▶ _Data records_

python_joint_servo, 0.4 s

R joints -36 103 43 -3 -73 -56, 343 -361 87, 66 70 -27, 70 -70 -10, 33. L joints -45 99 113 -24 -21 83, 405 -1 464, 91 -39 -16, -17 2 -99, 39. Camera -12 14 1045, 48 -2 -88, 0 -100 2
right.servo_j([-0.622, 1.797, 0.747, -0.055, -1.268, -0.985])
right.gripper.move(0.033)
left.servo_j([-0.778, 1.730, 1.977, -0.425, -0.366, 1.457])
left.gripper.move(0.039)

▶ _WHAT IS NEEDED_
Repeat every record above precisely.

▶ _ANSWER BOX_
python_joint_servo, 0.4 s

R joints -36 103 43 -3 -73 -56, 343 -361 87, 66 70 -27, 70 -70 -10, 33. L joints -45 99 113 -24 -21 83, 405 -1 464, 91 -39 -16, -17 2 -99, 39. Camera -12 14 1045, 48 -2 -88, 0 -100 2
right.servo_j([-0.622, 1.797, 0.747, -0.055, -1.268, -0.985])
right.gripper.move(0.033)
left.servo_j([-0.778, 1.730, 1.977, -0.425, -0.366, 1.457])
left.gripper.move(0.039)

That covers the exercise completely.